門推開了,小魚兒闖了進來,她兩眼盯盯瞅著薑板牙。薑板牙杵秫秸的愣神盯著她。室內凝固得大紅蠟燭也紋絲不動的凝塑在那一樣了,都明白將要發生啥。
沉默的較量,較量的沉默,不在沉默中死亡,就在沉默中爆發。
一個純真少女,為爭自由婚姻的憧憬,而甘願淪作封建殘骸的小老婆,這在薑板牙這個封建餘孽眼中,都是荒唐和荒謬的,不可容忍的。就薑板牙是如今的開明紳士,提倡的是一夫一妻,也不會把姑娘往做小的火坑裏推呀?
“你想好了?”
“想好了!”
“那你還來幹啥?”
“你是我爹!”
“爹的話你還能聽得進去?”
“聽進聽不進都得聽啊!”
“聽完了呢?”
“聽嗎,聽完就完了。”
“你知道爹要說啥?”
“知道!”
“爹要說啥?”
“爹就是爹,爹願說啥就說啥。不過,我講個故事,你一聽就明白了。紅樓夢裏的麝月,她就是個不起眼的丫鬟。長的平平常常,人處事兒也是不顯山不露水的。在群芳爭豔的怡紅院裏,她不與人爭,不與人比,隻安守本分,倒活出旁人不及的精彩和滋潤。開麝月之奩那回,體驗了麝月的胸襟,就是不爭榮,少妄念,多淡定,肯負責,會體上,又憐下。寶玉給她篦頭,她沒受寵若驚,安然接受。晴雯對此吃醋,大發雷霆。她隻是笑顏相向,並不爭辯。與人無爭,人緣就好。襲人是個穩重守規矩的大賢人,她有當姨娘的野心,事事小心,忍辱負重,四處討好,過著如履薄冰的日子,機關算盡,到頭來竹籃打水一場空。晴雯呢,貌美手巧,爭寵驕縱,見不得旁人落一絲絲好,在無休止的爭鬥和較量中,連命都送掉了。麝月不爭,像茅草開的白荼花雖苦不敗,是陪伴在寶玉身側的最後一個侍婢。你姑娘我,就做麝月,不爭。做小就做小,也會白頭諧老。爹,這就是我給你的答複。我也不鬧,你斟酌?你要是別楞,女兒就以死抗爭。我死後,請爹爹肯請吉德,把你姑娘埋在他家祖墳裏。我活不能做他的人,做鬼也要陪伴他。爹,我媽那我已說過了。她,沒點頭,也沒搖頭,默認了。
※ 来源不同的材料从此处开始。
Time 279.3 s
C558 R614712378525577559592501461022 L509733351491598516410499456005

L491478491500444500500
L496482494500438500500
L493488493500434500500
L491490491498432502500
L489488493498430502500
”
門輕輕關上了。
“嗨,這孩子,冷靜得叫我害怕!”
“冷靜,才會鐵心!”
“那咋整啊這……”
“咋整?狐狸成精,沒整嘍!”
“你還說風涼話,我都愁死了,咋就攤上這麼個活寶啊?說也不是,打也不是,左也不是,右也不是,咋的都是不是……”
“管天管地,管不了你姑娘拉屎放屁了吧?你磨小豆腐呢你,這翻來覆去的,就是一句話,行,還是不行?誰情竇初開那會兒,都會這樣,不由自主,就像攢了一大冬天的冰溜子,一遇春,一滴一滴的,細流兒細流的涓涓不息。那要遇上大河,哪有不奔的?”
“……”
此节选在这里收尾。